Tucked away like an afterthought on the very last page was a photo of the only white child in the book. My glance slid across the picture quickly, I was already starting to close the album — and then as the impact of what I'd seen hit me, I froze in mid-action, almost slamming the book flat again.

The boy was riding a bicycle on a sunny tree-lined sidewalk; he was caught in the act of shouting or laughing at whoever was holding the camera. His blond hair was wild in the wind of his passage, his eyes shone like stars behind his glasses, his expression was raucous and exuberant.

I couldn't take my eyes off the picture. A cold wave of certainty came rolling up my spine like a blast of fire and ice. It was a feeling of recognition. This was him — the child who'd taken up permanent residence in my imagination! I could almost hear him yelling, "Hi, Daddy!"

"Tell me about this child," I said, a little too quickly. The social worker was already looking at me oddly. I could understand it. My voice sounded odd to me too. I tried to explain. "Tell me. Do you ever get people looking at a picture and telling you that this is the one?"

"All the time," she replied. Her face softened into an understanding smile.

His name was Dennis. He'd just turned eight. She'd just put his picture in the book this morning. And yes, she'd have the boy's caseworker get in touch with my caseworker. But… she cautioned… remember that there might be other families interested too. And remember, the department matches from the child's side.

I didn't hear any of that. I heard the words, but not the cautions.

I pushed hard and they set up a meeting to see if the match would work. But they cautioned me ahead of time — "this might not be the child you're looking for. He's classified as 'hard-to-place.
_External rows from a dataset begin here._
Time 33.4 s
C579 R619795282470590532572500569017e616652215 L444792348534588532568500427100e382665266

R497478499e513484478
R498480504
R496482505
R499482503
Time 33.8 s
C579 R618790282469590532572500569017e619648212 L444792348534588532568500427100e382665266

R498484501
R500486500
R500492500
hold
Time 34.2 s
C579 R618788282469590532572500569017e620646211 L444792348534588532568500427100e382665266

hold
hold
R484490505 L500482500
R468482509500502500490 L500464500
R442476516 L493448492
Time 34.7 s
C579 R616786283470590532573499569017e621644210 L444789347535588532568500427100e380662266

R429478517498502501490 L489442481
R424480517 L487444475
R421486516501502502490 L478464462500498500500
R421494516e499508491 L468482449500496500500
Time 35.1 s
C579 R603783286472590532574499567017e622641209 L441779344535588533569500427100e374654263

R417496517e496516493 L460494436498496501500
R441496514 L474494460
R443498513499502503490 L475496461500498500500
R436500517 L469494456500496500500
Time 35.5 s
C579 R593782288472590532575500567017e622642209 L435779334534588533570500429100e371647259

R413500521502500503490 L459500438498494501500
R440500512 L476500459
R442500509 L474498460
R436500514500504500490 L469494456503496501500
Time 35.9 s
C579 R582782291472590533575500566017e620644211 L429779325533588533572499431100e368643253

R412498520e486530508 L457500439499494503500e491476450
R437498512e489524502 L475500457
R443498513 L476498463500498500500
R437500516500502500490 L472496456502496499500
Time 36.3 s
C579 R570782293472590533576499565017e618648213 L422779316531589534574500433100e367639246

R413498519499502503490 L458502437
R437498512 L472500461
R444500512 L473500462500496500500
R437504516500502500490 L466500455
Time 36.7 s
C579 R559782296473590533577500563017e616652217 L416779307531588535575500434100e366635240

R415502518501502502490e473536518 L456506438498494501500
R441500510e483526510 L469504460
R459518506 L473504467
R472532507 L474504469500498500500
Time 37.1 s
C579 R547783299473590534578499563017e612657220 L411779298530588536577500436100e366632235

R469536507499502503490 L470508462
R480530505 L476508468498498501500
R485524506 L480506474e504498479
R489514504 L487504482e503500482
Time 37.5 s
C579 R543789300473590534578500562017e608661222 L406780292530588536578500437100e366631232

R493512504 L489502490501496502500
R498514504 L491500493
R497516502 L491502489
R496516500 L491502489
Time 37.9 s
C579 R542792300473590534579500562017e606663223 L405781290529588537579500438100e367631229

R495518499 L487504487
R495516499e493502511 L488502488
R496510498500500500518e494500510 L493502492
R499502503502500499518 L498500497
He's hyperactive and he's been emotionally abused and he may have fetal alcohol effects and he's been in eight foster homes, he's never had a family of his own…."

I didn't hear a word of it. I simply refused to listen. The boy in the picture had grabbed my heart so completely that I'd suddenly expanded all my definitions of what I was willing to accept.

I posted messages on CompuServe asking for information and advice on adoption, on attention deficit hyperactivity disorder, on emotional abuse recovery, on everything I could think of — what were this child's chances of becoming an independent adult? I called the Adoption Warm Line and was referred to parents who'd been through it. I hit the bookstores and the libraries. I called my cousin, the doctor, and he faxed me twenty pages of reports. And I came into the meeting so well-papered and full of theories and good intentions that I must have looked the perfect jerk.

And now… it was over.

I leaned my head against the passenger side window of my sister's car and moaned. "Dammit. I'm so tired of being pregnant. Thirteen months is long enough for any man! I've got the baby blues so bad, I can't even go to the supermarket anymore. I find myself watching other people with their children and the tears start welling up in my eyes. I keep thinking 'Where's mine?"